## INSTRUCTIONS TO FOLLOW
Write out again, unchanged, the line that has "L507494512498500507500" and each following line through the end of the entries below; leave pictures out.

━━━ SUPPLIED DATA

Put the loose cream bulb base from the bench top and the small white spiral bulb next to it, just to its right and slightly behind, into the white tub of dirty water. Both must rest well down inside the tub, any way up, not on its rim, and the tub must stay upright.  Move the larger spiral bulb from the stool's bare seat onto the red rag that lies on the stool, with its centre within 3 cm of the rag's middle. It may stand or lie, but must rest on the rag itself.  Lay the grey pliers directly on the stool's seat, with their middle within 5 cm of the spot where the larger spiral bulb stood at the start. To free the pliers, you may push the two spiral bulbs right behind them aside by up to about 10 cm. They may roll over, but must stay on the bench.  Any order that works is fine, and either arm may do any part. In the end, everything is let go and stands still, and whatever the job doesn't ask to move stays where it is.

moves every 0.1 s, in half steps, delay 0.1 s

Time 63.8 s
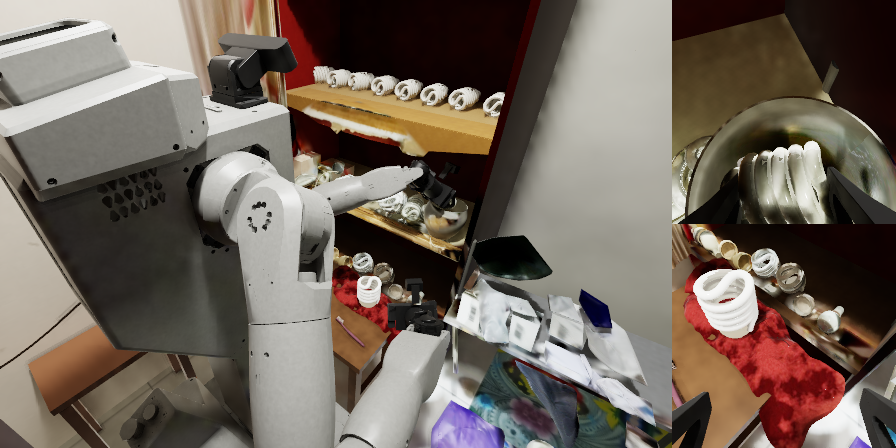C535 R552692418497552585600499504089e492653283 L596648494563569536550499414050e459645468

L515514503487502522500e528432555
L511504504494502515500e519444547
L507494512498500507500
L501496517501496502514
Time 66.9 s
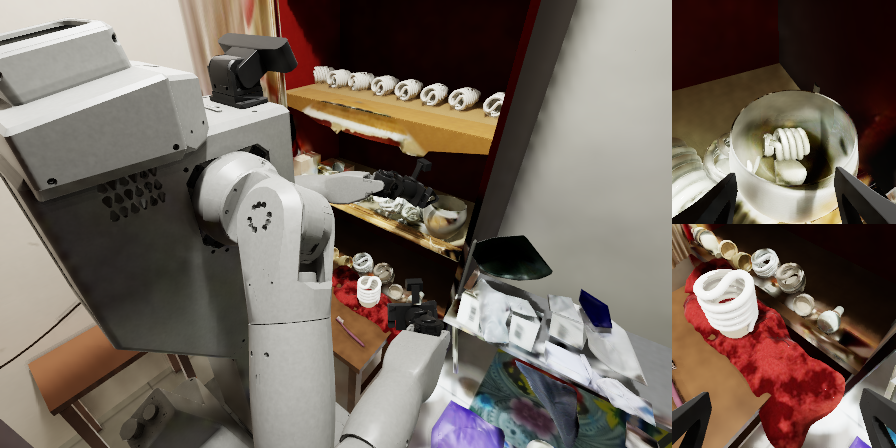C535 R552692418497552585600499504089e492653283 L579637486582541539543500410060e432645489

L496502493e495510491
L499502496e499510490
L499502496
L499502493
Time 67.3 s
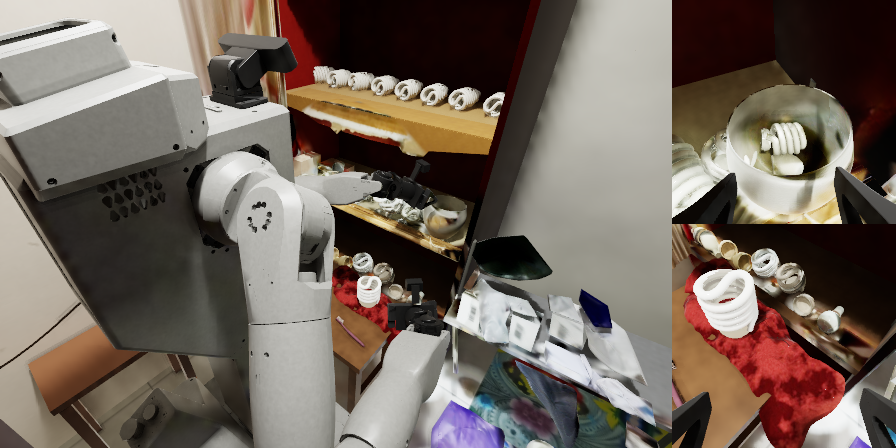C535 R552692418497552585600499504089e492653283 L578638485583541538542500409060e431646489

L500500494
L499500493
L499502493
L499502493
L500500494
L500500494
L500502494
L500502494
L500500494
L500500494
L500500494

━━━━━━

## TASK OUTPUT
L507494512498500507500
L501496517501496502514
Time 66.9 s
C535 R552692418497552585600499504089e492653283 L579637486582541539543500410060e432645489

L496502493e495510491
L499502496e499510490
L499502496
L499502493
Time 67.3 s
C535 R552692418497552585600499504089e492653283 L578638485583541538542500409060e431646489

L500500494
L499500493
L499502493
L499502493
L500500494
L500500494
L500502494
L500502494
L500500494
L500500494
L500500494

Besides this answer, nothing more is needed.